Mr Robbie Clarken1, Mr John Marcou1, Mr Ron Bosworth1, Dr Andreas Moll1
1Australian Synchrotron, Melbourne, Australia
The volume and quality of scientific data produced at the Australian Synchrotron continues to grow rapidly due to advancements in detectors, motion control and automation. This means it is critical that researchers have access to computing infrastructure that enables them to efficiently process and extract insight from their data. To facilitate this, we have developed a compute platform to enable researchers to analyse their data in real time while at the beamline as well as post-experiment by logging in remotely. This system, named ASCI, provides a convenient web-based interface to launch Linux desktops running inside Docker containers on high-performance compute hardware. Each session has the user’s data mounted and is preconfigured with the software required for their experiment.
ASCI consists of a cluster of high performance compute nodes and a number supporting applications. These include an application for launching and managing instances (asci-api), a web interface (asci-webui) and a proxy for relaying connections (asci-proxy).
Figure 1: Sequence for creating an ASCI desktop session
Users connect to ASCI by logging in to the web interface and selecting an environment appropriate for processing their data. The webui will send a request for a new instance of that environment type to the asci-api. The asci-api selects the best compute node to launch the instance on based upon the requirements of the environment and the load on the cluster. Once it has picked a node, the asci-api launches a Docker container based upon the requested environment. The user is then presented with an icon representing the running session and they can connect to this desktop from their web browser.
When the user initiates a connection, a VNC session is created inside the Docker instance with a one-time password. This password is used to launch a NoVNC connection in the user’s browser and the user is presented with their desktop and can commence analysing their data.

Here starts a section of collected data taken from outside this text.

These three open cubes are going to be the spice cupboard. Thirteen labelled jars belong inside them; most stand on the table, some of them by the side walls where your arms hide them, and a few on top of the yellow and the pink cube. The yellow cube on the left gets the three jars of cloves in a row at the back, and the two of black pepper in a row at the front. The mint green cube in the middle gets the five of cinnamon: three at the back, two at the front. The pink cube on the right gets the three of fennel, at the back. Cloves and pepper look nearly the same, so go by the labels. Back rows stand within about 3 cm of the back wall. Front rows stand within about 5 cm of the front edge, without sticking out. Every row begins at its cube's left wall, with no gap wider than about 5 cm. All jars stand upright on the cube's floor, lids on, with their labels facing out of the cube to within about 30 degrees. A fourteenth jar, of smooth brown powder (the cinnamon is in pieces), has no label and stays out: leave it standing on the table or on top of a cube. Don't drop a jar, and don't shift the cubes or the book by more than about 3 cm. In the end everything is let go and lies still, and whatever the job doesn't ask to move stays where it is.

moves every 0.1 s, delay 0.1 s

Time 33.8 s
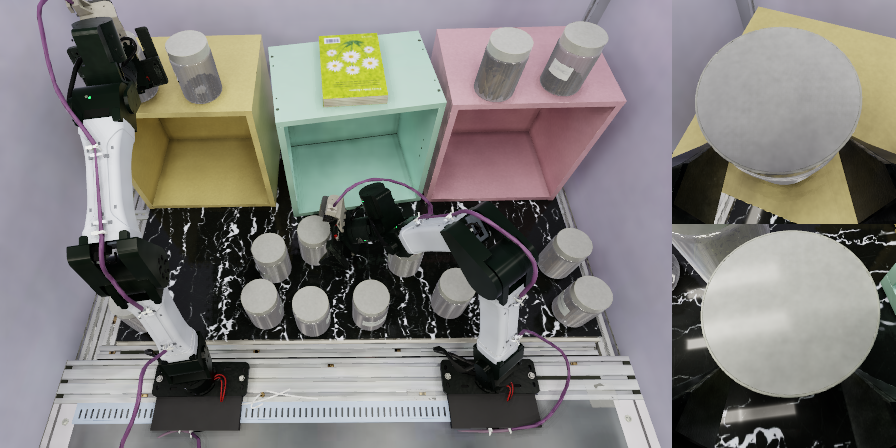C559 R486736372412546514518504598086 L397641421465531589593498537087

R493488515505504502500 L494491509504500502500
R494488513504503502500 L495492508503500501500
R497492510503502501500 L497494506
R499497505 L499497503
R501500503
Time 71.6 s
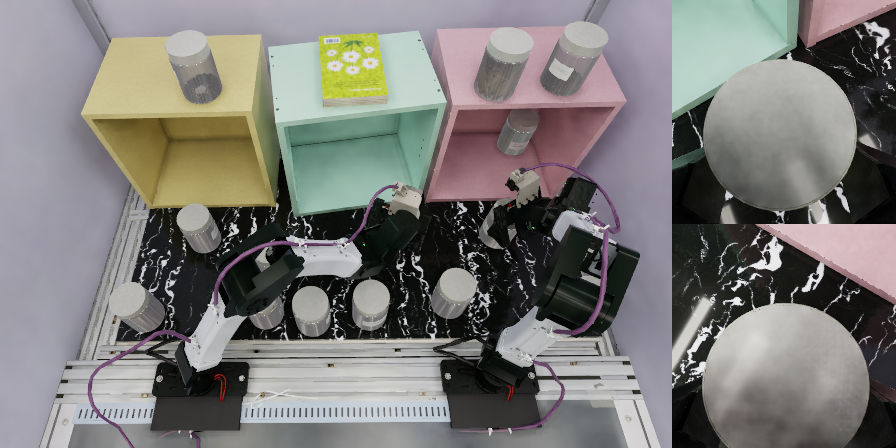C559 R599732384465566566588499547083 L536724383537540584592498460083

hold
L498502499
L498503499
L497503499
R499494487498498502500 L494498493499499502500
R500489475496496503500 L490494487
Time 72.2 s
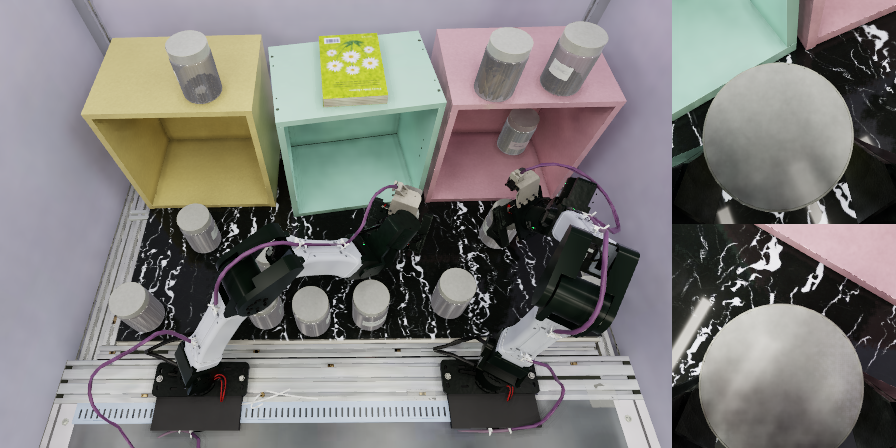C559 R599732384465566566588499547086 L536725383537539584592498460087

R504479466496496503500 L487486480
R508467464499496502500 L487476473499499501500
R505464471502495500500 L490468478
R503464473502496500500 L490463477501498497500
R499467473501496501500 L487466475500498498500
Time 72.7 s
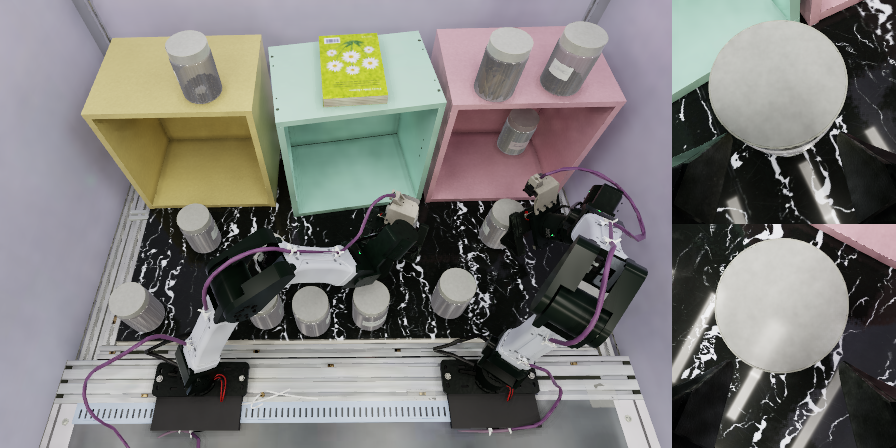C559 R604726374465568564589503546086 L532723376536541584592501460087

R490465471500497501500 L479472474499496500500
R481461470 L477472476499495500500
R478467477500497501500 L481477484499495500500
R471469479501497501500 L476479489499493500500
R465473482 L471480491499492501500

DOCKER and ASCI ENVIRONMENTS
Docker containers are a technology for creating isolated process environments on Linux. We chose this technology for the ASCI user environments because they deliver almost identical performance compared with running on the bare-metal operating system, while enabling multiple users to simultaneously use the node. Docker also enables us to create predefined environments, tailored with the applications required for different types of experiments. Each environment is based on a docker image which is defined by a text file outlining how to prepare the desktop. These image recipes support inheritance, enabling us to have a base image with installs the ASCI infrastructure applications and then child images with the specialised scientific software for the different experiments.

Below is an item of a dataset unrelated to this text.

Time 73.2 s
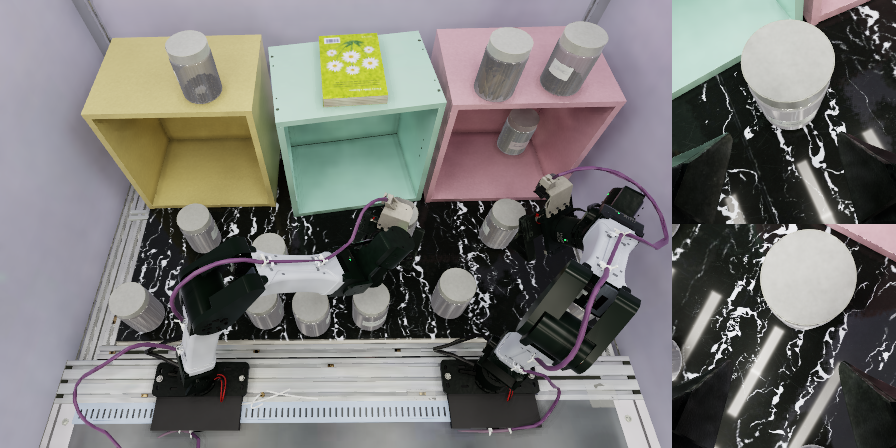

An early goal of the ASCI project was to allow users to connect to desktop sessions through their standard browser rather than requiring users run a specialised application. This greatly lowers the barrier to entry to using the system and allows users to access it from any operating system, including tablets and mobiles.

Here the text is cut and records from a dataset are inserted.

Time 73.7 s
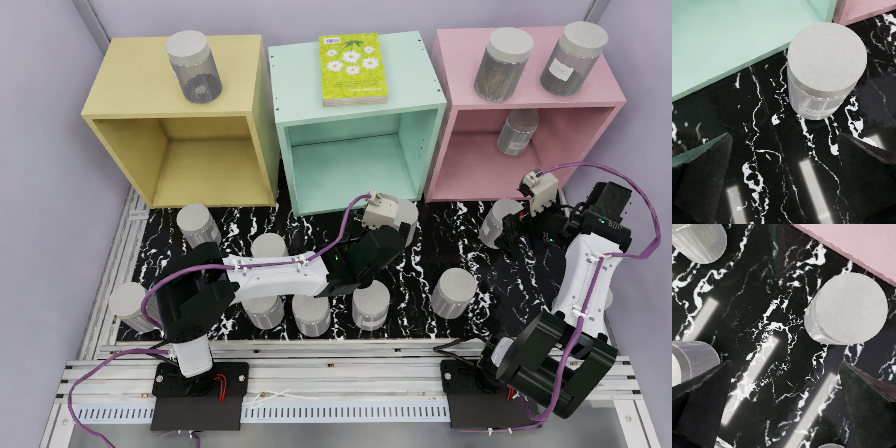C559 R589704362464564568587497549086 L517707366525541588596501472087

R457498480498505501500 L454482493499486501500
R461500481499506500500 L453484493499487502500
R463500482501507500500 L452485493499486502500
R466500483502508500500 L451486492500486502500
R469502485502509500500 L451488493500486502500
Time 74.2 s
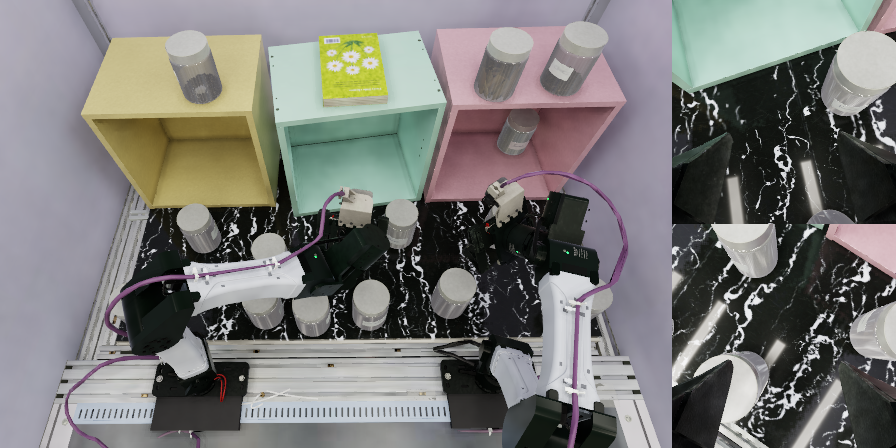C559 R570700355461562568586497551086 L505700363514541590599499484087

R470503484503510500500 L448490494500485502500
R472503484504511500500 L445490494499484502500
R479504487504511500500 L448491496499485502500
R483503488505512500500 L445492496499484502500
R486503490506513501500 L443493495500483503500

We built the web interface using Flask for the server and React for generating the front-end. For rendering the desktops in the browser, we utilise NoVNC which delivers a VNC connection over WebSockets. This results in a responsive interface that runs on all platforms, including mobile and tablet.
In order to provide GPU hardware acceleration to multiple ASCI instances on one node, we need to use a modification of the traditional X architecture. Usually, the X server has direct access to the GPU hardware and this allows graphical application to execute OpenGL instruction. The challenge when running multiple desktops on a single node, is that multiple X servers cannot share direct access to the same GPU hardware.
To address this, we run a single X server directly on the node; this is known as the 3DX server. Then every ASCI instance runs its own internal 2DX server which handles graphical applications, such as the desktop environment. When applications make use of the GPU, we launch them with special environment variables which causes them to load VirtualGL libraries in place of the standard OpenGL libraries. The VirtualGL libraries will catch and forward all OpenGL instructions on to the 3DX server which then executes them on the GPU.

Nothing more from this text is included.